もしかして、それかな? それなら、あまちゃんのあれな力だから、まぁ納得? は、できないけどそんなもんだろうなって思う。
「それは翼よね? 私、飛ぶことはできるけど酔うからあまり得意じゃないのよね。それに、魔法じゃないからあまり詳しく知らないわ。こういうのはルカの方が得意なんじゃない?」
「そう、私たちの天使族とか、吸血鬼族とか、あとは翼を持つ魔物が空を飛べるのは翼を持ってるから。翼を持つ生物にとって翼は心臓とか肺とかと同じように『空を飛ぶ』っていう器官だから」
あぁ、なるほど、魔法とかスキルとかみたいな能力じゃなくて、僕達でいう歩くとか食べるみたいに、もともと空を飛ぶっていうことが普通にできるわけね。
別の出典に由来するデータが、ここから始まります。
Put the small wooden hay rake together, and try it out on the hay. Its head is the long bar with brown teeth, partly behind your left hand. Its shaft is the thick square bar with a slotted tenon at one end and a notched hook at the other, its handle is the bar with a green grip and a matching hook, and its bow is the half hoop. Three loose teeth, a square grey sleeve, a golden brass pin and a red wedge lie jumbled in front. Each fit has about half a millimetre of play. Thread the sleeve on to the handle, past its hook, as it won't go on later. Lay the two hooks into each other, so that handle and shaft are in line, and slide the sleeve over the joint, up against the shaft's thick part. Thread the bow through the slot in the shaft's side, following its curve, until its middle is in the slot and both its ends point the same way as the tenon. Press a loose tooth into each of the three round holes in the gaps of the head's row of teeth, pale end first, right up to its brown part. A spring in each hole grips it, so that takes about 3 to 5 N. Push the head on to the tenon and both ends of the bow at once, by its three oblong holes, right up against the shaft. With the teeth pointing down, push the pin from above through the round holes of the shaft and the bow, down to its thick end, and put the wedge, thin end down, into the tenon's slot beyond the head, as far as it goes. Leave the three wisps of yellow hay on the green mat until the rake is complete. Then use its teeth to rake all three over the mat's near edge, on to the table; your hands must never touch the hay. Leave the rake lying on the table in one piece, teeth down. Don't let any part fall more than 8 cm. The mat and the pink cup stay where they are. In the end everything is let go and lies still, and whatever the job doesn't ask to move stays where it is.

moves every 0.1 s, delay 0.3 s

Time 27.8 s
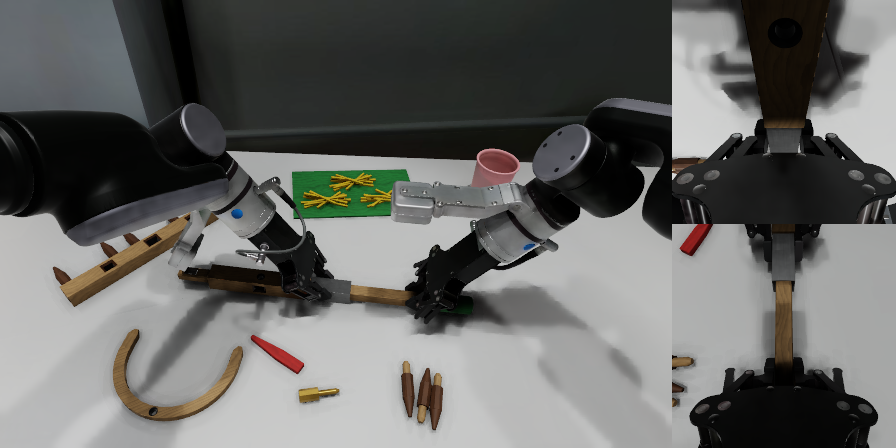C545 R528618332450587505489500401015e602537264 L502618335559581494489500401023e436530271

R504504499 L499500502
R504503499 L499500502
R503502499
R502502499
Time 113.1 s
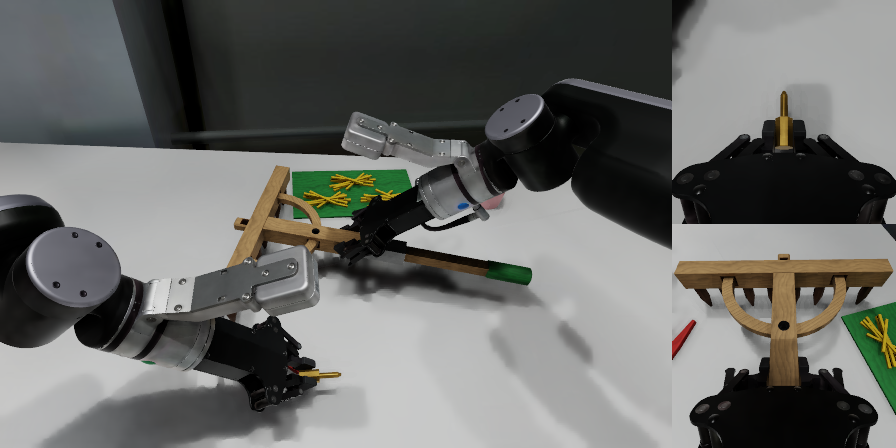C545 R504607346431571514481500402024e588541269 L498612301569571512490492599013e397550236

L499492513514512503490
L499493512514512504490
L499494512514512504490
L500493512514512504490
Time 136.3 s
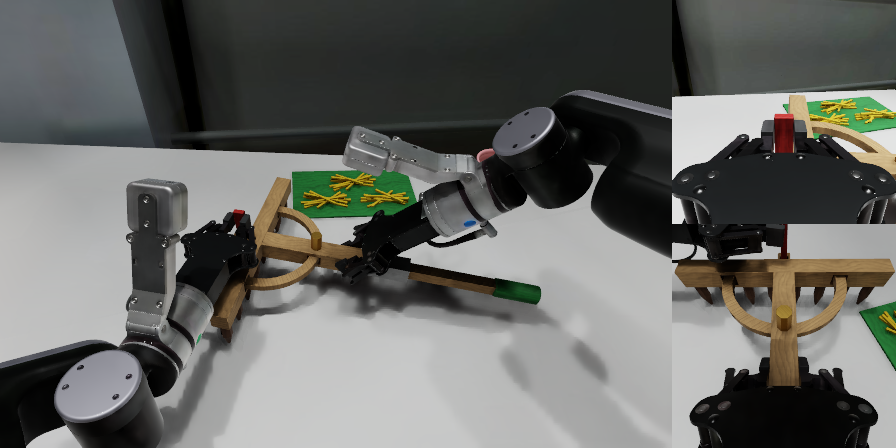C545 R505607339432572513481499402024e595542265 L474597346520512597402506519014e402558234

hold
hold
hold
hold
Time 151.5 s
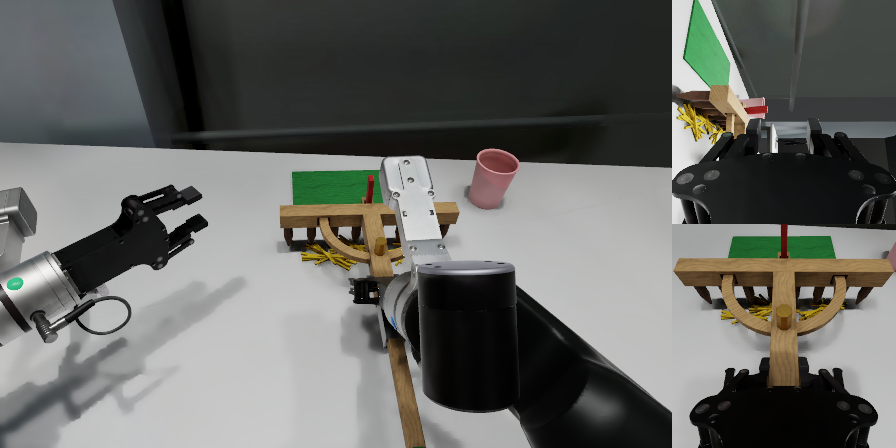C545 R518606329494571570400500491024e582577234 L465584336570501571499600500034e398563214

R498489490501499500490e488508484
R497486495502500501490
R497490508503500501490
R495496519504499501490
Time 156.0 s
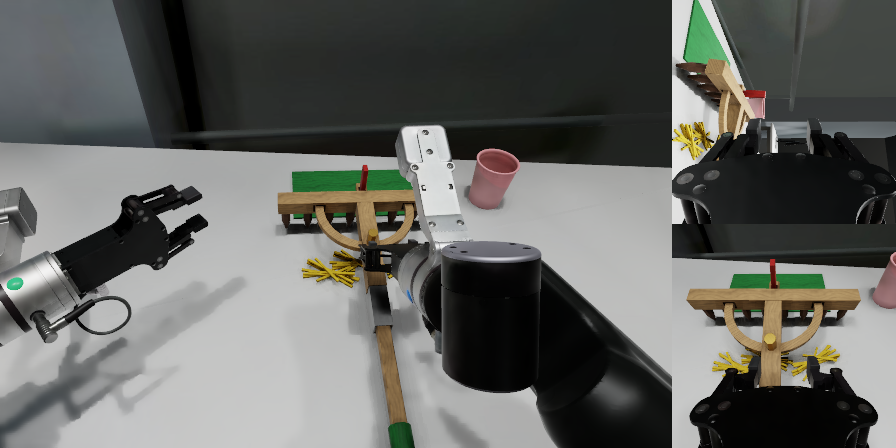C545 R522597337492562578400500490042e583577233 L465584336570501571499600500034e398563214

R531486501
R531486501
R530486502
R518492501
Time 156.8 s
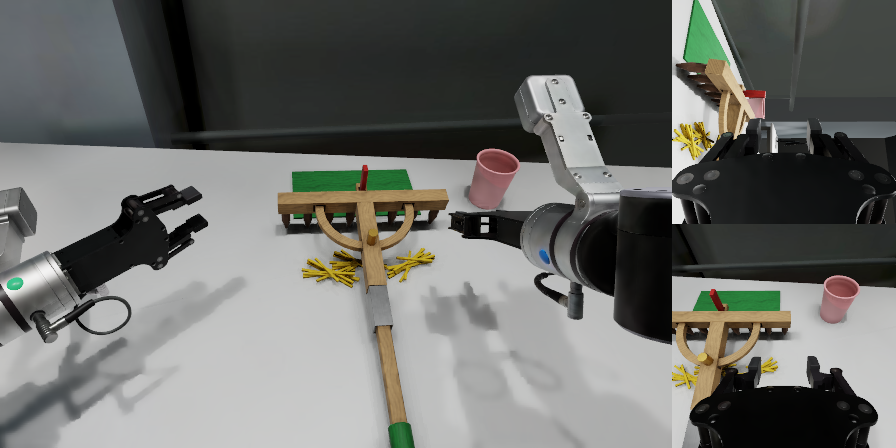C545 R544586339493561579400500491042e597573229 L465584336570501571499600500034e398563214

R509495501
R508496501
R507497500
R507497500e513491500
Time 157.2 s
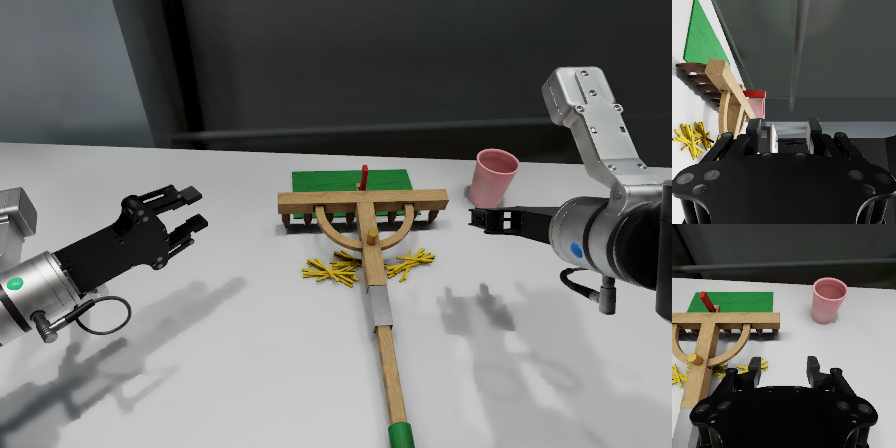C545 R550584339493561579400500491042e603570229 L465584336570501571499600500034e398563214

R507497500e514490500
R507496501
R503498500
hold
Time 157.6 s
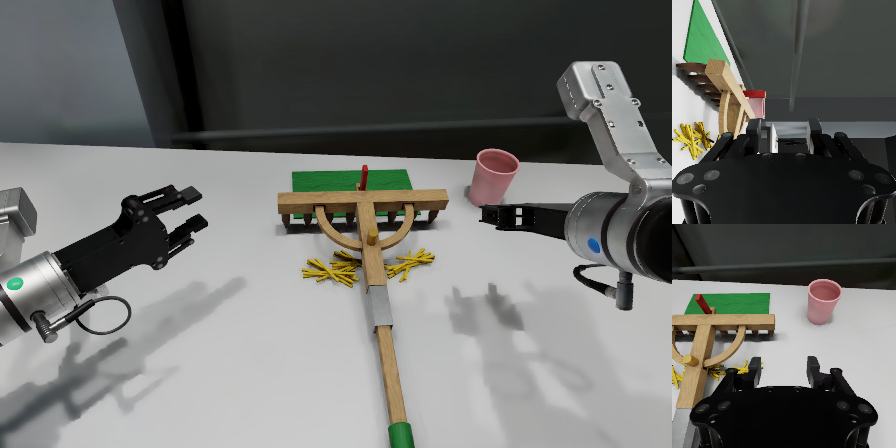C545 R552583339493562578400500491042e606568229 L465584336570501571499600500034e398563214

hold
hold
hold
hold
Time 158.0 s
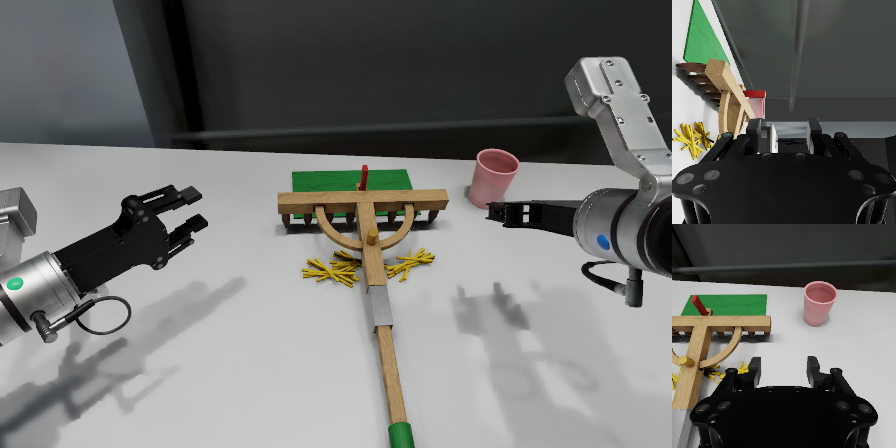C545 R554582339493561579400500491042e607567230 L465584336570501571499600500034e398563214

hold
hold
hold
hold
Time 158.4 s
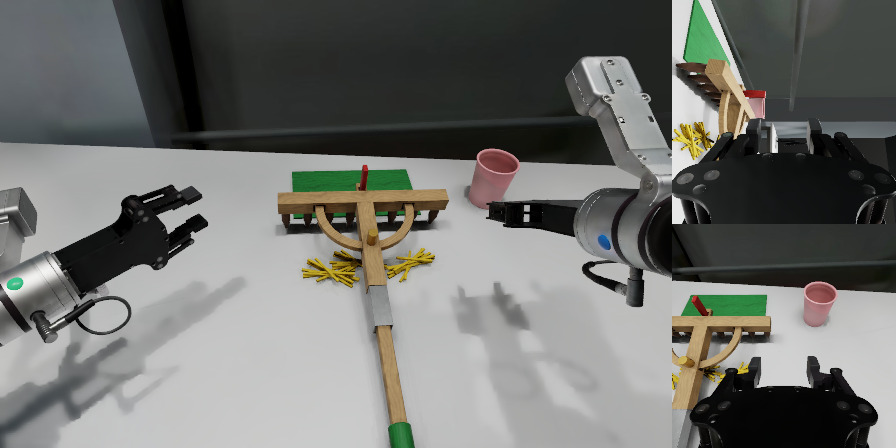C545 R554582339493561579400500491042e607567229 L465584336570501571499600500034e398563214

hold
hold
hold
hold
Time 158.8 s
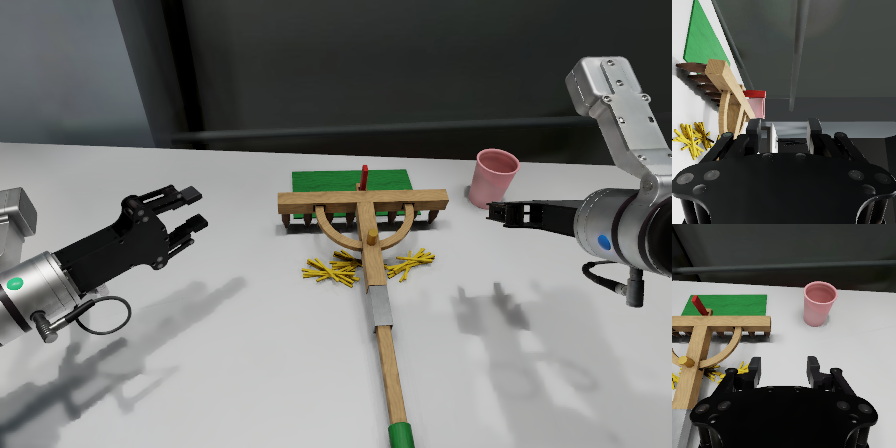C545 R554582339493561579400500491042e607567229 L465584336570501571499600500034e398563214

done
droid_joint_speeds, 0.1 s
やっぱり翼なのか……翼なんだな! 神様はなんでただの人間を翼なの無い体に作ってしまったんだ……。
「ん? どうしたの? ちょっと待ってね! 召喚キュウちゃん!」
僕が、あまちゃんに向かって呪詛を吐いていると、華憐が契約してる、きゅうりの精霊………じゃなくて、馬の精霊のキュウを出した。
「ブルルルル!」
「あっ、こらっ! やめろ!」
こいつ、なんか初めてあった時から何故か僕のことを毛嫌いしてくる。今も、きゅうりの精霊とか思ったせいか、唾を吐きかけてこようとするし。なんなんだ、全く。
「ほらほら、キュウちゃん。それで、どうしたの?」
「ブルルル」
「うんうん、うん? ああっ! なるほど! やってみて!」
「ブルルル!」
華憐は『言語』の能力を持ってるから、精霊とも話すことが出来るんだよな。僕には何言ってるのかさっぱりだ。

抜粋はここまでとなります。